The White Earth

Setting

Andrew McGahan’s novel The White Earth is set in a fictionalised version of the wheat district in which he was raised. The Darling Downs region in Queensland was named after NSW Governor Darling by Allan Cunningham, a man who is referenced in the novel. The agricultural region is dominated by rolling hills covered by pastures of many different crops including wheat, cotton and barley. Between the farmlands there are long stretches of crisscrossing roads, bushy ridges and winding creeks. The area is isolated from the city and its large farms mean the community are even further separated from each other.

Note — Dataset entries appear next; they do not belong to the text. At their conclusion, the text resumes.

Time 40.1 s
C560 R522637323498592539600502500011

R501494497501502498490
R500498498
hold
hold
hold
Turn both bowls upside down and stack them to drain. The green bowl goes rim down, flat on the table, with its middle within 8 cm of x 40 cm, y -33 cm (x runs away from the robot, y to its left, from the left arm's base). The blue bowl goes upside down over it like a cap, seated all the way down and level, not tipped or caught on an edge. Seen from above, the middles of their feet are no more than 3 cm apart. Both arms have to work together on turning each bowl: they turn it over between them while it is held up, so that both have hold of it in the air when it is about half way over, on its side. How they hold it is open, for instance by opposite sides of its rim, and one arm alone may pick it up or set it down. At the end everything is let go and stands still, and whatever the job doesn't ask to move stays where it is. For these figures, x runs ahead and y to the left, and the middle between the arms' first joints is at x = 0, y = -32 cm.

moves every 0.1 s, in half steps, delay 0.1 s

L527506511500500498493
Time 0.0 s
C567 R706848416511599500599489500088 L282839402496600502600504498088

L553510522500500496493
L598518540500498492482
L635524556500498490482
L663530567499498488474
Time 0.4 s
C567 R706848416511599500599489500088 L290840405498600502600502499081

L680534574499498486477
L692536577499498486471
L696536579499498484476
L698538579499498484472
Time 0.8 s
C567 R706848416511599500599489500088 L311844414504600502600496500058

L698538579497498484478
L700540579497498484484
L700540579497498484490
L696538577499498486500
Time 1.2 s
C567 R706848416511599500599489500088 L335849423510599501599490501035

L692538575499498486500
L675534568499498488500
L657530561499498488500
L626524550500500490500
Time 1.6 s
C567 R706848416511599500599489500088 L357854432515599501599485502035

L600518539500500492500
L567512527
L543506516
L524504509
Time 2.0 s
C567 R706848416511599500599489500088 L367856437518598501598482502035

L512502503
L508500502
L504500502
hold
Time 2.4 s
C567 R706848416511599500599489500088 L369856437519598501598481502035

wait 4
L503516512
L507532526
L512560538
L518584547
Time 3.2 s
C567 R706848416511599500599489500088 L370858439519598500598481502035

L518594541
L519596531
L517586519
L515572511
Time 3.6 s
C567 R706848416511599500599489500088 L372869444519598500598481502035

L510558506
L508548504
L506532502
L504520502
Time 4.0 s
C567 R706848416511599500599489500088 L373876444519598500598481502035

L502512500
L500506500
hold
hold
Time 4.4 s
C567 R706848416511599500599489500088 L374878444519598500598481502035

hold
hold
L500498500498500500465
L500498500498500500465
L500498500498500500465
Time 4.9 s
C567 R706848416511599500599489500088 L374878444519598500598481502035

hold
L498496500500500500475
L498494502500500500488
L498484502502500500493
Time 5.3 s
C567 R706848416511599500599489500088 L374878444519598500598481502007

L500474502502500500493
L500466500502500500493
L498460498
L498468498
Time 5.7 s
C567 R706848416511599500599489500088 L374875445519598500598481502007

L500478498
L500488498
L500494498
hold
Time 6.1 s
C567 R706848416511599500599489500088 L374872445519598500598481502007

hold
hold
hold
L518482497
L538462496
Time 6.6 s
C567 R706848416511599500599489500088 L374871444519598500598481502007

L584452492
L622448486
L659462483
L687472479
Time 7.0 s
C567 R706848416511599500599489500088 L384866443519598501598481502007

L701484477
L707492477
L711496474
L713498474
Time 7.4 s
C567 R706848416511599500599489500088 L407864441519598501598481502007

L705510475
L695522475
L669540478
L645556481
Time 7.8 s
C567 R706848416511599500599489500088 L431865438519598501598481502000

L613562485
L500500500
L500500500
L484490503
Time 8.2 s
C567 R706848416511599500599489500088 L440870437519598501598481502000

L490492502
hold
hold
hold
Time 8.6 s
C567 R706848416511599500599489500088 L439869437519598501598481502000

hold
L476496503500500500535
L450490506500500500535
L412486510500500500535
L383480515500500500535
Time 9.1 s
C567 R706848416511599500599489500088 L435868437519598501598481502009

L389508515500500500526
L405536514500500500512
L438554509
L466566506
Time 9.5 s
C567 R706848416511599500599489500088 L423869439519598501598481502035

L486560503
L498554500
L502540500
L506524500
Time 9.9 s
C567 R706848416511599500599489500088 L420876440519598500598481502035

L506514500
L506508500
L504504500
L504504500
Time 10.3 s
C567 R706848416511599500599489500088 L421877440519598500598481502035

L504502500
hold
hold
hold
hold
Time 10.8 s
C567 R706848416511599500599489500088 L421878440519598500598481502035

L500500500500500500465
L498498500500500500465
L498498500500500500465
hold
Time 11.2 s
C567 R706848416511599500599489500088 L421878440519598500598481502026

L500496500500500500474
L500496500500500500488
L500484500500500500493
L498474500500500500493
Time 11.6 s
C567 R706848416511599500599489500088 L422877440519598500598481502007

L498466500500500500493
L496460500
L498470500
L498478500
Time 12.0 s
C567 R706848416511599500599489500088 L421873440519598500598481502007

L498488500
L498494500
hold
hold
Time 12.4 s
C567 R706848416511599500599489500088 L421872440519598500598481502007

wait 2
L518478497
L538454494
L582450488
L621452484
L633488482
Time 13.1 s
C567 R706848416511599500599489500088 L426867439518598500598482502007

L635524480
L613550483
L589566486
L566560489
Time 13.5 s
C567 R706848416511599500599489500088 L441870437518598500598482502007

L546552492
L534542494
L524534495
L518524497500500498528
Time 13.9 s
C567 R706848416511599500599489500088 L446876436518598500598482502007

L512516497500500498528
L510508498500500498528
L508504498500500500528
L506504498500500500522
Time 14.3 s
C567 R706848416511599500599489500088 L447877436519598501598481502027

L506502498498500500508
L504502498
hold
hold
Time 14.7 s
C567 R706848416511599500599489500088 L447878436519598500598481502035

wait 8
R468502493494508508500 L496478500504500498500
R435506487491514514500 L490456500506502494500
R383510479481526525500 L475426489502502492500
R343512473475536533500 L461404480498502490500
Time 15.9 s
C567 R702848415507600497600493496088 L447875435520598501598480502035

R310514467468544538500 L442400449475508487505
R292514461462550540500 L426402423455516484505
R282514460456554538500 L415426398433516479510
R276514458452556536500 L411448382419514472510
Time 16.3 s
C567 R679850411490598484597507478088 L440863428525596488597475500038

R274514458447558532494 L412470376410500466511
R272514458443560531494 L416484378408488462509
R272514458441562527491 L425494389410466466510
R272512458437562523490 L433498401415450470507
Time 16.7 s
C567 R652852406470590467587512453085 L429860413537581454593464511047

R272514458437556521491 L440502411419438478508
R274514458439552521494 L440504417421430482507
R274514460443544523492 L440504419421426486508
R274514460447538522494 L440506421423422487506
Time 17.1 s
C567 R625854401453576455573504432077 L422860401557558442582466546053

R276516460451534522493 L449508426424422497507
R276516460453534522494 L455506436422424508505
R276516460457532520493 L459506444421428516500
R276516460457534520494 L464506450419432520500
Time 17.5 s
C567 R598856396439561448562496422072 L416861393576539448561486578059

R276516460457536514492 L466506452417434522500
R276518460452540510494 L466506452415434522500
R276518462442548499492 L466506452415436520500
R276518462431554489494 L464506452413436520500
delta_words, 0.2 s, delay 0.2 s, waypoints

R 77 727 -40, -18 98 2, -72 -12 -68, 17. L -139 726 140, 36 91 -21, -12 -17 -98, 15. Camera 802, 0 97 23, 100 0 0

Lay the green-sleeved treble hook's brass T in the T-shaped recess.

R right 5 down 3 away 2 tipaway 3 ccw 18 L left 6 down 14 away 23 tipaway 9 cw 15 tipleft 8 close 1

It is in this isolation that individuals struggle, unnoticed, throughout the novel.

Scattered across farmlands are typical station homesteads, now mostly in some stage of decay. The station homestead was essential in the establishment and survival of the Queensland pastoral industry, serving the main farming family as well as their help and station-hands. When larger farms were divided through generational changes and financial shifts, most of the physical buildings were abandoned and left to deteriorate, eventually being demolished. It is one such building that hosts the majority of the action in The White Earth.

Known as Kuran House, the homestead once loomed as a symbol of prosperity and progress. In the days of William’s (the protagonist) arrival, it is run down and barely habitable. This decay is symbolic of the changing times. The house was once the home of ‘squatters’, who came and simply claimed the land despite the presence of Indigenous custodians, then a small dwelling which grew into a large homestead, surrounded by workers huts and a chapel, like a small village, then afterward, it fell to its demise. The presence of an old manor and ruin is typical of gothic literature and McGahan’s pastoral setting suits the genre perfectly.

As the events of the novel are bound to the land, the setting is both a place and a force in the text. Physical elements like fire and drought play an integral role in shaping the narrative. Likewise, the Mabo decision, which legally acknowledged the strength of the relationship of the Indigenous people to their land, had recently opened avenues for land claims under certain conditions. Therefore the setting in this novel represents more than ‘place’ being just a background to the story. The setting can have the force of a character in the way that its very presence motivates other characters to act and react. Place, and a sense of belonging to place, is central to understanding the book and incites emotions and actions that become part of the texture of the novel.

The novel The White Earth tends to various periods of time. The primary time period in the book is 1992, the eve of the Mabo decision which stimulated anxiety and discussion among rural landowners and Indigenous communities. Woven into the fabric of the story we see another time, that of past Indigenous people and how the site was the place of their violent deaths. The violence and secrecy of the past reflects critically on the actions of pastoralist John and his friends, who assert their ‘rights’ of land ownership. The text also covers the time of emerging pastoral growth, after the initial violence, when farmers forged their own connections to the land. Relatedly, the title of the book is ambiguous in that it denotes white wheat fields, the White family who owned the property, and the concept that white people were able to acquire rights to the land, all within the context of a parallel narrative which acknowledges the immemorial spiritual connection Indigenous people hold with that very land.